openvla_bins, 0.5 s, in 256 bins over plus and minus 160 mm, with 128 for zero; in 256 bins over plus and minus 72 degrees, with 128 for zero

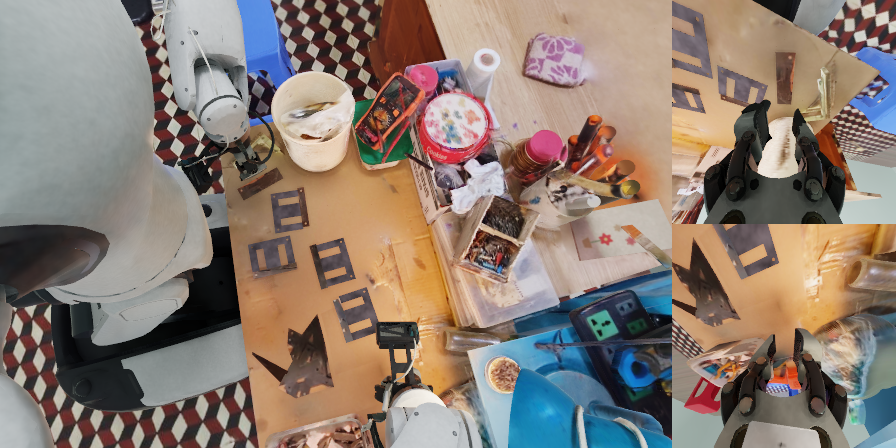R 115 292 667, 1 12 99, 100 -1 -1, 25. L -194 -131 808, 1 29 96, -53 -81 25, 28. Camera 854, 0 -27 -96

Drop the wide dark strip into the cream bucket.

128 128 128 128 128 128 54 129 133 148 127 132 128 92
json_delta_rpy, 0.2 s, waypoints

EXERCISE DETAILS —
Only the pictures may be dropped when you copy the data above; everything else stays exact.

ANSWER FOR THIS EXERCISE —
openvla_bins, 0.5 s, in 256 bins over plus and minus 160 mm, with 128 for zero; in 256 bins over plus and minus 72 degrees, with 128 for zero

R 115 292 667, 1 12 99, 100 -1 -1, 25. L -194 -131 808, 1 29 96, -53 -81 25, 28. Camera 854, 0 -27 -96

Drop the wide dark strip into the cream bucket.

128 128 128 128 128 128 54 129 133 148 127 132 128 92
json_delta_rpy, 0.2 s, waypoints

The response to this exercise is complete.